Meredith didn’t reply. She crossed her legs, jiggling one foot and thinking about the existential itch she’d felt while looking at my house; at the extra weight I now carried around my hips. At the life Meredith had been sure I’d wanted desperately to get away from—wasting my brilliant mind on the same tragedy that had befallen my mother and grandmothers. The curse of domesticity, underemployment to make ends meet.
“How could Lou even have a baby at this age?” Meredith demanded. An absurd question, but she was suddenly furious with me; with the choices I must have made to throw my whole future away. (Meredith’s brain, with a shriek: What happened to Eden? ) “It’s demented.”
“You’re both, like, thirty,” said Arthur, pronouncing the word “thirty” as if it were “geriatric” or “dead.” “It’s really not out of the question.”
“But Lou’s only thirty-one,” said Meredith instantly, wanting to express that I, like her, had not yet crossed the finish line into obscurity, was not yet completely irrelevant. Was still, if you squinted, a prodigy. She rubbed her eye, capable only of the single thought STYE STYE STYE. “How could she have a full-grown toddler? Was she some kind of child bride?”
“That kid was basically just a baby,” Eilidh pointed out from the back seat. “He couldn’t have been more than two years old.”
“So?” said Meredith, turning in the passenger seat to glare at her sister. “Now you’re an expert in child development?”
“She’s saying it’s not exactly a teen pregnancy,” Arthur pointed out. “And don’t be mad at Eilidh just because she’s the one who convinced Lou to help.”
Meredith reeled backward, stung. “Wow,” she said to Arthur in a snarling, hollow voice.
(“I don’t understand,” Jamie said later that evening, when Meredith met him for a drink at the bar downtown that had an atrocious greenhouse effect, leaving Meredith sweating profusely and ultimately twice as drunk as she’d set out to be. “You’re angry because you think Arthur took Eilidh’s side? But it sounds like he was just trying to be diplomatic.”
“You weren’t there,” insisted Meredith, who didn’t want to express in words that Arthur chastising her unexpectedly when it came to Eilidh was the equivalent of shooting her while her back was turned. Their alliance relied on a pact—an unspoken one—that Meredith was always more right than Eilidh, even when she was mostly wrong. “You didn’t hear the way he said it.”)
Eventually they made it back to the house, despite some rerouted traffic in downtown Mill Valley. They parked the car and ascended the stairs in silence.
“How was it?” asked Cass, who was in the kitchen making a frittata. The fridge, Meredith realized when she opened it, had been fully stocked. Instead of gratitude, she felt a deep, inexplicable pulse of loathing, mostly toward herself. Arthur wandered away, probably to find his circle of sexual deviants. Eilidh stretched out on the sofa and closed her eyes.

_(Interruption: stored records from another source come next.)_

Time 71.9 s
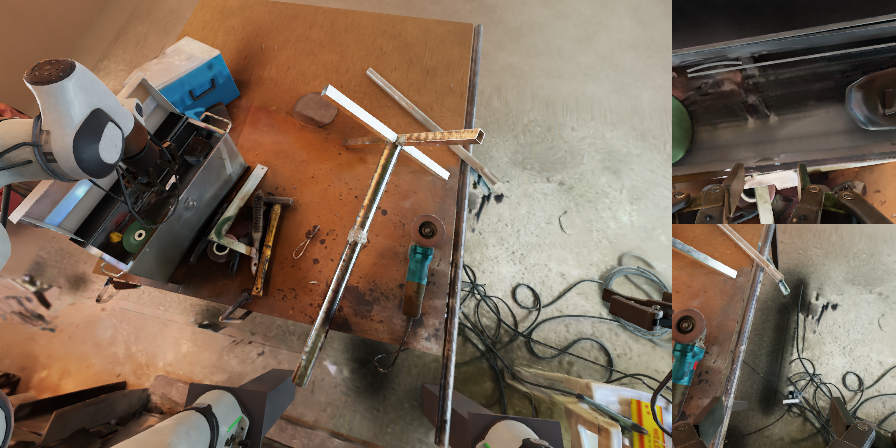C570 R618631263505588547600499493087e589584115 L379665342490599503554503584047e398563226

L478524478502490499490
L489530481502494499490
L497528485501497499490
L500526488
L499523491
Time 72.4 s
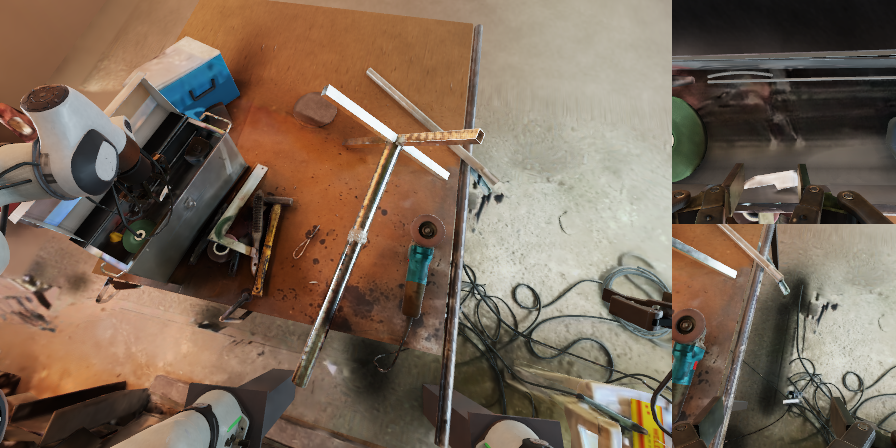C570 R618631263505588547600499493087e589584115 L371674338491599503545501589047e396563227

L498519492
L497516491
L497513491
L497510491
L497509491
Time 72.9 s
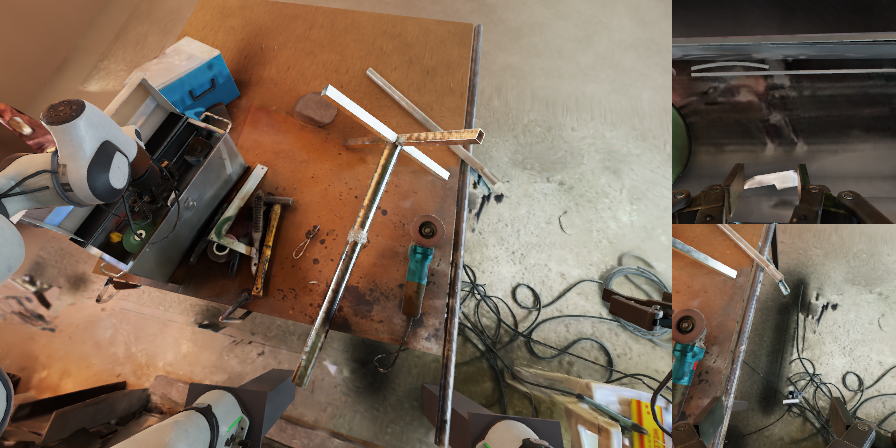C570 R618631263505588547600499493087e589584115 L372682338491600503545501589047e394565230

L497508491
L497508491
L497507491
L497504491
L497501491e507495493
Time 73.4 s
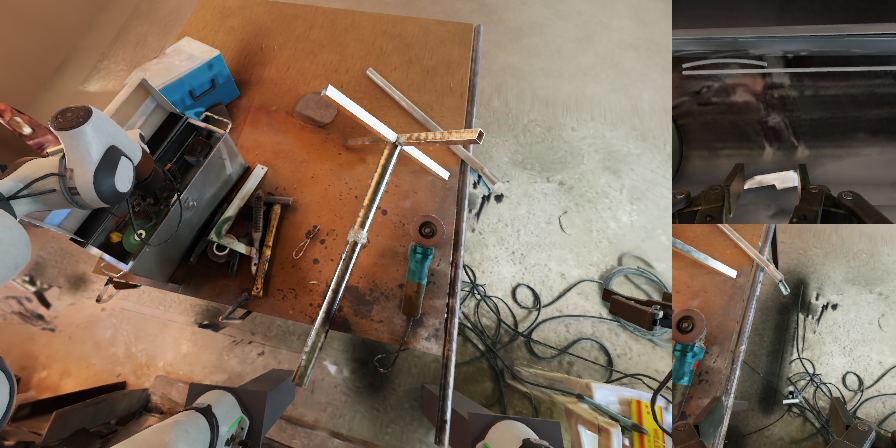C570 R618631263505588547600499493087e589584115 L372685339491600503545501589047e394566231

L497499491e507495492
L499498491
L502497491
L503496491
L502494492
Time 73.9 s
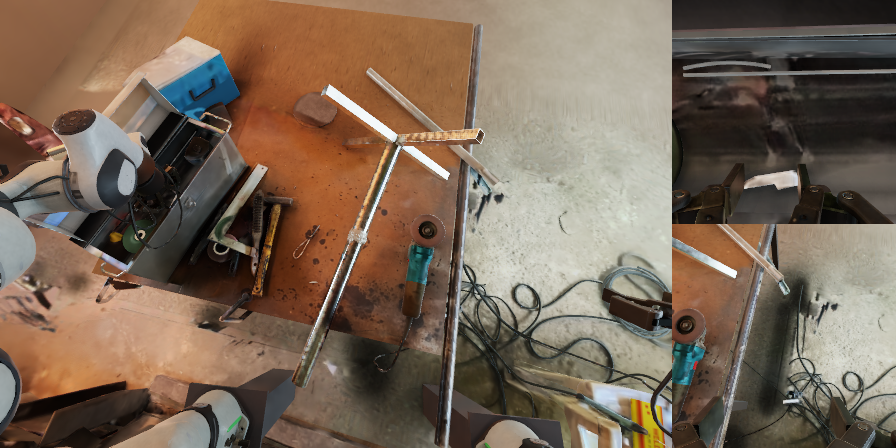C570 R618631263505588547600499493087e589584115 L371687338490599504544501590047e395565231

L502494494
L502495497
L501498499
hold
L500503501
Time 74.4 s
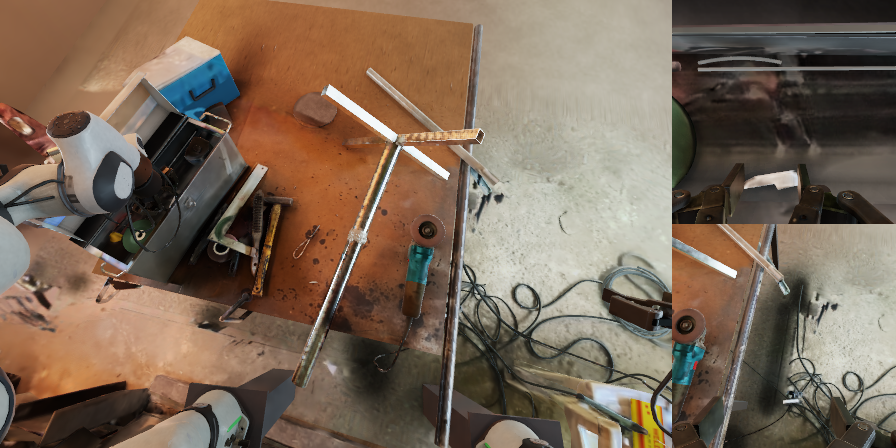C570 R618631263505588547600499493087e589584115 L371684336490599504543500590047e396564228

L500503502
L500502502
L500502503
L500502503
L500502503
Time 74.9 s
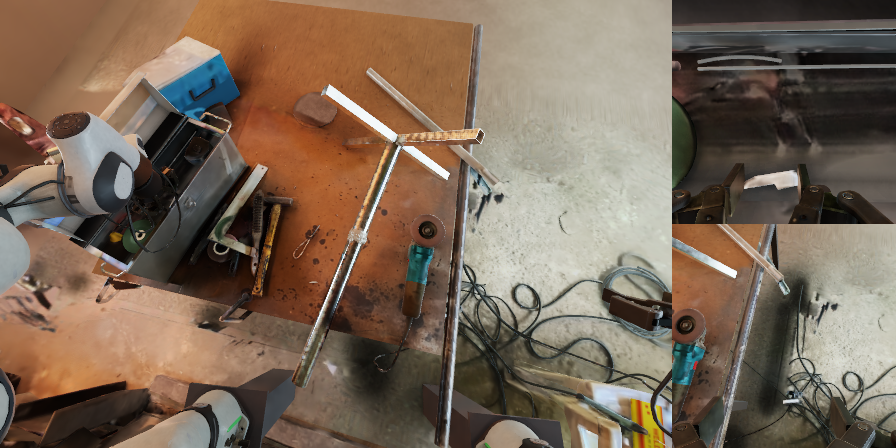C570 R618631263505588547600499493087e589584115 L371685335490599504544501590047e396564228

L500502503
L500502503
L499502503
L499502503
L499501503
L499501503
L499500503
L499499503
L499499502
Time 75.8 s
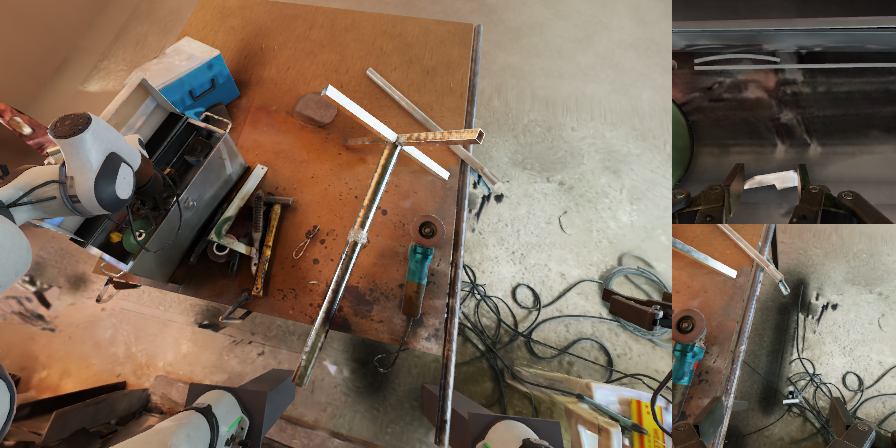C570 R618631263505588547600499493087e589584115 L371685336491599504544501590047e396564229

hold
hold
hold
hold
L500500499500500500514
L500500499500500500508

Meredith looked up at Cass, imagining for a moment that they were married. The wedding would probably be a small affair, an elopement. He had been married before and she had a number of other things to do. They’d probably do it in the morning at the Beverly Hills courthouse on a Wednesday and then go for lunch after, maybe get a little bit drunk just for fun. They had the same taste in movies. They both liked to read before bed to unwind. He never suggested she should finish her college degree; he always told her he was proud of her. He did not hold her to invisible metrics that she could neither identify nor parse. Their sex life was routine but not unsatisfying. If she told him the truth about Chirp, he would help her. He would help her. She could accept his help.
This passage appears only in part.